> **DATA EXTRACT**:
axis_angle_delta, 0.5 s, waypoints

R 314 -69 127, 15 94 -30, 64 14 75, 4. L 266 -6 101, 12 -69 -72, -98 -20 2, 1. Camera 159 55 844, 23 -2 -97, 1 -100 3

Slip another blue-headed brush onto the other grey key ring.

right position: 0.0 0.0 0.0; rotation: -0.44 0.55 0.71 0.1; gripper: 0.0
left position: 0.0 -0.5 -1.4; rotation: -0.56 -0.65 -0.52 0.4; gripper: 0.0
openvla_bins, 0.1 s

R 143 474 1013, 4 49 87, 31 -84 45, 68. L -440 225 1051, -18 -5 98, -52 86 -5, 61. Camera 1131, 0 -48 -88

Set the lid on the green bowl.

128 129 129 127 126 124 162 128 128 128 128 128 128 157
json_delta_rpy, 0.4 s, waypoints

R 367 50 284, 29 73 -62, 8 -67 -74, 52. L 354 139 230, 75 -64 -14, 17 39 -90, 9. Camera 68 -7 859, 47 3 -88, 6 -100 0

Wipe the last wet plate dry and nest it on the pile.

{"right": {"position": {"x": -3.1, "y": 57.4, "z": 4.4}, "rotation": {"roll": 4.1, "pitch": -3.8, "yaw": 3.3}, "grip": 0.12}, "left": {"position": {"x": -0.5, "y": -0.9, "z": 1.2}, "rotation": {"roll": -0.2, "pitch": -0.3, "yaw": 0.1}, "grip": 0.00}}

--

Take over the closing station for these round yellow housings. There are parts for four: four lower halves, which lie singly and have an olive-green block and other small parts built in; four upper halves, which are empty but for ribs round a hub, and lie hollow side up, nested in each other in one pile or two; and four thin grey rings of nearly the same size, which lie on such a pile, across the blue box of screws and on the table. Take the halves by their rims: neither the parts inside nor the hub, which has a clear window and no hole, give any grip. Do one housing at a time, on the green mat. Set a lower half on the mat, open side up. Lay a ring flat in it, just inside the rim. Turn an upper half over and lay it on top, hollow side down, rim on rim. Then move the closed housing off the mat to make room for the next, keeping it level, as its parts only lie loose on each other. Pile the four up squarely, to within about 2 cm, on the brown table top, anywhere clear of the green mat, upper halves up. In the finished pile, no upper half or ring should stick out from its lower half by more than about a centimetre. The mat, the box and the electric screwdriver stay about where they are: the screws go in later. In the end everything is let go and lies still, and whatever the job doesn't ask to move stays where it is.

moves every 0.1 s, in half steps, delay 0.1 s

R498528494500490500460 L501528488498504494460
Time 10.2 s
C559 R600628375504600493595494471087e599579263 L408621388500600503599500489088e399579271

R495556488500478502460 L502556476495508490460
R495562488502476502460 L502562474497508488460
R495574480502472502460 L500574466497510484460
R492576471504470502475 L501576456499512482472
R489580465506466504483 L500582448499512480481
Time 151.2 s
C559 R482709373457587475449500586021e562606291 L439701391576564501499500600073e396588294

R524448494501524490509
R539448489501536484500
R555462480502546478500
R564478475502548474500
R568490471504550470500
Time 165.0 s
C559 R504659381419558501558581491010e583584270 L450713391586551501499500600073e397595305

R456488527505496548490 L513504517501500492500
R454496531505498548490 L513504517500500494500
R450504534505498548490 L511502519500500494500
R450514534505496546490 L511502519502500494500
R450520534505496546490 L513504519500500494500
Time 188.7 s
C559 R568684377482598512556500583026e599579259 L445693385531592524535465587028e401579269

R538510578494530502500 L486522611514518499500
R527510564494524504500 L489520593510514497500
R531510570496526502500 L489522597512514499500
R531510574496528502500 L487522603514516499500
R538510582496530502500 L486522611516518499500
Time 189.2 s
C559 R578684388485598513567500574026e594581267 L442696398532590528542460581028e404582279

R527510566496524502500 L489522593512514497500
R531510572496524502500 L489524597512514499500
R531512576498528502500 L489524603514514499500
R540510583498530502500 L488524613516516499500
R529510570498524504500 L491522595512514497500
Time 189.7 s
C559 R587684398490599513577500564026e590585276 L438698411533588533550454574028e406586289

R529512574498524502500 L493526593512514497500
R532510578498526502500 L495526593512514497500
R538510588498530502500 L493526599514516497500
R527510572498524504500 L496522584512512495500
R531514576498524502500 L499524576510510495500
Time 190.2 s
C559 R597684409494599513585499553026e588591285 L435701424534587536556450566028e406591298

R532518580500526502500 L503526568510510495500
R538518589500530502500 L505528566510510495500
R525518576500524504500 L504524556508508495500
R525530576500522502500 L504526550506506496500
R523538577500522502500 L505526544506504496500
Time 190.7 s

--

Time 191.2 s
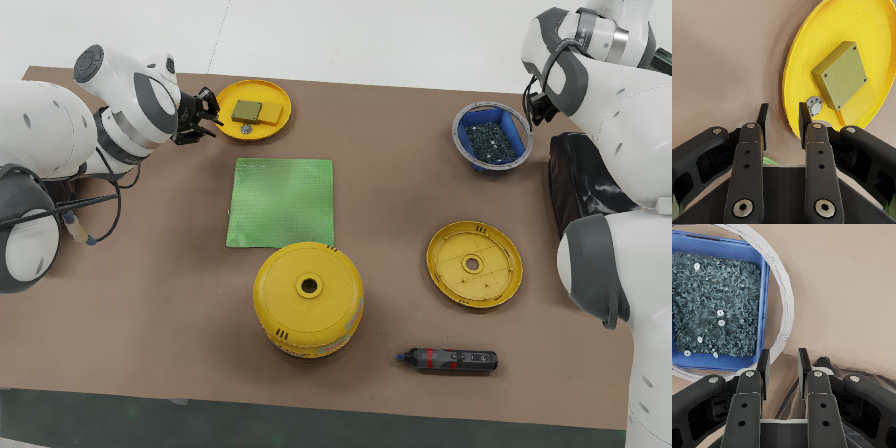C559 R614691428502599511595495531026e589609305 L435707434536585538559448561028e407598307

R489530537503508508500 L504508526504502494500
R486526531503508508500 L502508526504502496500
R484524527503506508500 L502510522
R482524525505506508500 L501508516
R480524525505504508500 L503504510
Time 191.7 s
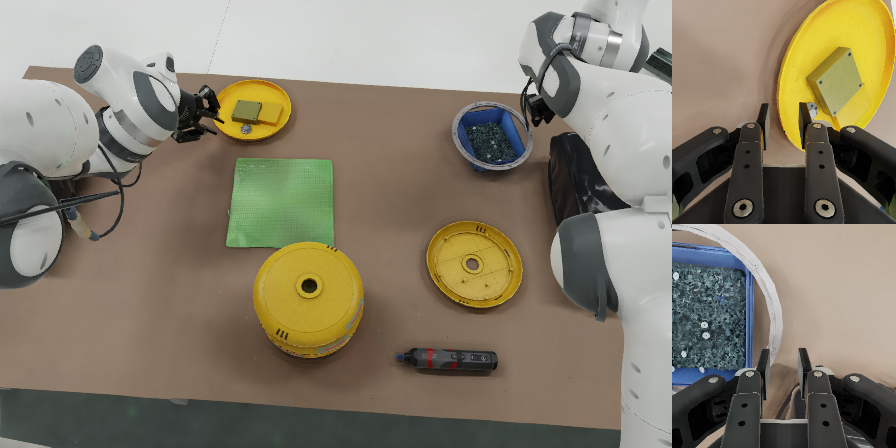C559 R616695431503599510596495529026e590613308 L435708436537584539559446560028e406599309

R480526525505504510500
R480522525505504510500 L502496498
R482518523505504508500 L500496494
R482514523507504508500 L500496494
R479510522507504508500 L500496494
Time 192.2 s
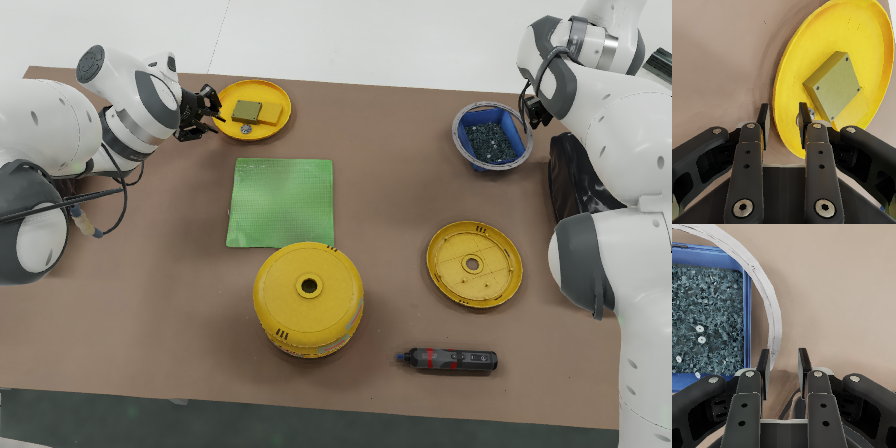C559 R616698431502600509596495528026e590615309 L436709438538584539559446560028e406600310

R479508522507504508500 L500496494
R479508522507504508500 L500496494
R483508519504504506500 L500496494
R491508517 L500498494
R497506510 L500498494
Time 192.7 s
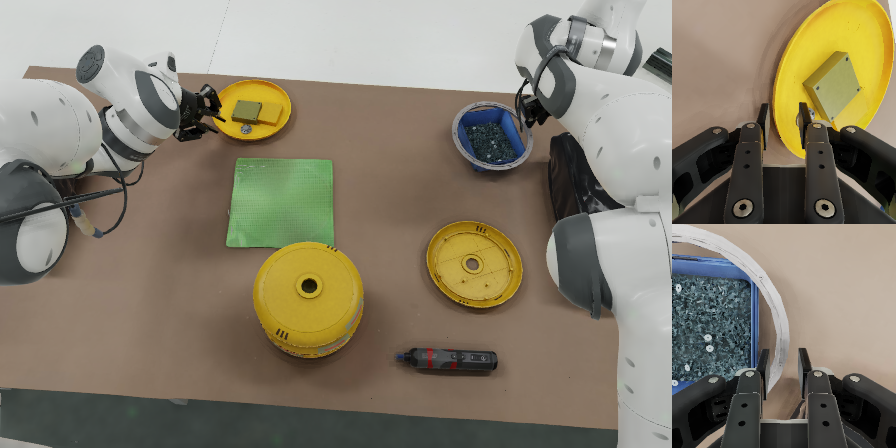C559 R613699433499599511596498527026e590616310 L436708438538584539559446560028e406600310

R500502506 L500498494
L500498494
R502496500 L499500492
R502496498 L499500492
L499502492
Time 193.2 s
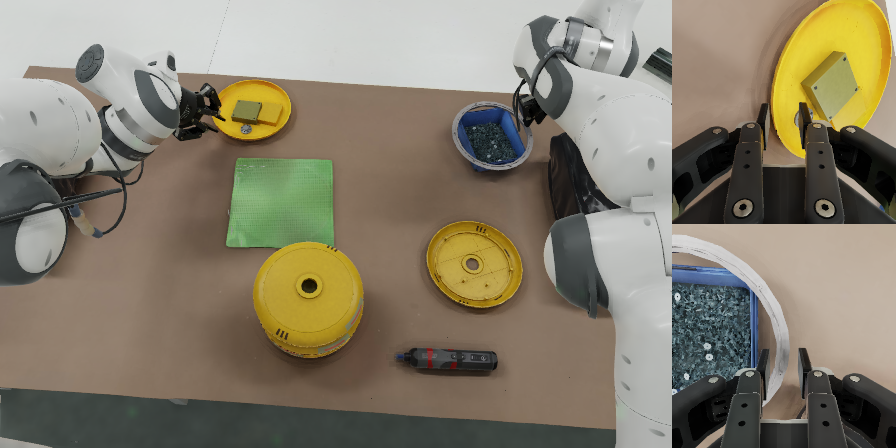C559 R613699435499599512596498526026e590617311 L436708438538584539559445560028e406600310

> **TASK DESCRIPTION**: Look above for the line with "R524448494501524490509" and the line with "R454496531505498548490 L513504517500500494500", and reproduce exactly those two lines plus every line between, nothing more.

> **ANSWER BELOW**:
R524448494501524490509
R539448489501536484500
R555462480502546478500
R564478475502548474500
R568490471504550470500
Time 165.0 s
C559 R504659381419558501558581491010e583584270 L450713391586551501499500600073e397595305

R456488527505496548490 L513504517501500492500
R454496531505498548490 L513504517500500494500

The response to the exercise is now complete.